Zhong Meng, He Hongwei, Ni Panxianzhi, Huang Can, Zhang Tianxiao, Chen Weiming, Liu Liming, Wang Changfeng, Jiang Xin, Pu Linyun, Yuan Tun, Liang Jie, Fan Yujiang, Zhang Xingdong
National Engineering Research Center for Biomaterials, Sichuan University, Chengdu, Sichuan 610064, China.
College of Biomedical Engineering, Sichuan University, Chengdu 610064, China.
Regen Biomater. 2024 Dec 18;12:rbae147. doi: 10.1093/rb/rbae147. eCollection 2025.
The detection of residual nuclei in decellularized extracellular matrix (dECM) biomaterials is critical for ensuring their quality and biocompatibility. However, current evaluation methods have limitations in addressing impurity interference and providing intelligent analysis. In this study, we utilized four staining techniques-hematoxylin-eosin staining, acetocarmine staining, the Feulgen reaction and 4',6-diamidino-2-phenylindole staining-to detect residual nuclei in dECM biomaterials. Each staining method was quantitatively evaluated across multiple parameters, including area, perimeter and grayscale values, to establish a semi-quantitative scoring system for residual nuclei. These quantitative data were further employed as learning indicators in machine learning models designed to automatically identify residual nuclei. The experimental results demonstrated that no single staining method alone could accurately differentiate between nuclei and impurities. In this study, a semi-quantitative scoring table was developed. With this table, the accuracy of determining whether a single suspicious point is a cell nucleus has reached over 98%. By combining four staining methods, false positives caused by impurity contamination were eliminated. The automatic recognition model trained based on nuclear parameter features reached the optimal index of the model after several iterations of training in 172 epochs. The trained artificial intelligence model achieved a recognition accuracy of over 90% for detecting residual nuclei. The use of multidimensional parameters, integrated with machine learning, significantly improved the accuracy of identifying nuclear residues in dECM slices. This approach provides a more reliable and objective method for evaluating dECM biomaterials, while also increasing detection efficiency.

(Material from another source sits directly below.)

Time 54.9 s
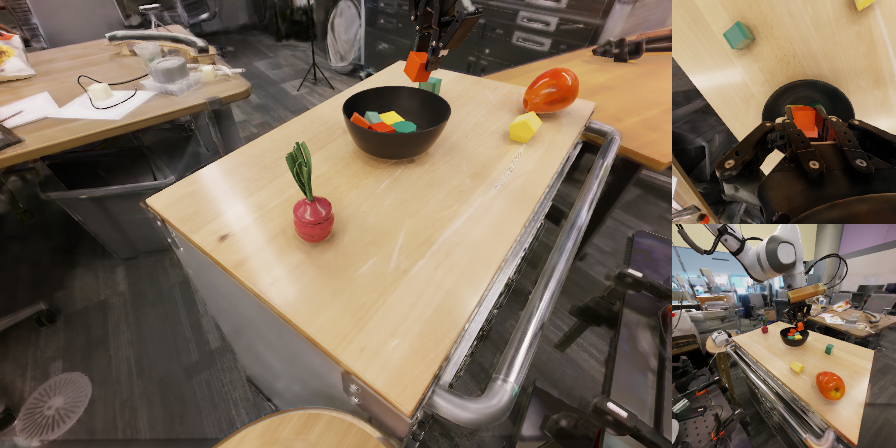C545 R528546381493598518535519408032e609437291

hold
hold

检测脱细胞细胞外基质(dECM)生物材料中的残留细胞核对于确保其质量和生物相容性至关重要。然而,目前的评估方法在解决杂质干扰和提供智能分析方面存在局限性。在本研究中,我们利用苏木精-伊红染色、醋酸洋红染色、福尔根反应和4',6-二脒基-2-苯基吲哚染色这四种染色技术来检测dECM生物材料中的残留细胞核。对每种染色方法在包括面积、周长和灰度值等多个参数上进行定量评估,以建立残留细胞核的半定量评分系统。这些定量数据进一步用作机器学习模型中的学习指标,以自动识别残留细胞核。实验结果表明,没有一种单独的染色方法能够准确区分细胞核和杂质。在本研究中,制定了一个半定量评分表。利用该表,确定单个可疑点是否为细胞核的准确率已超过98%。通过结合四种染色方法,消除了由杂质污染引起的假阳性。基于核参数特征训练的自动识别模型在172个轮次的多次训练迭代后达到了模型的最优指标。训练后的人工智能模型检测残留细胞核的识别准确率超过90%。使用多维参数并结合机器学习,显著提高了识别dECM切片中核残留的准确率。这种方法为评估dECM生物材料提供了一种更可靠、客观的方法,同时也提高了检测效率。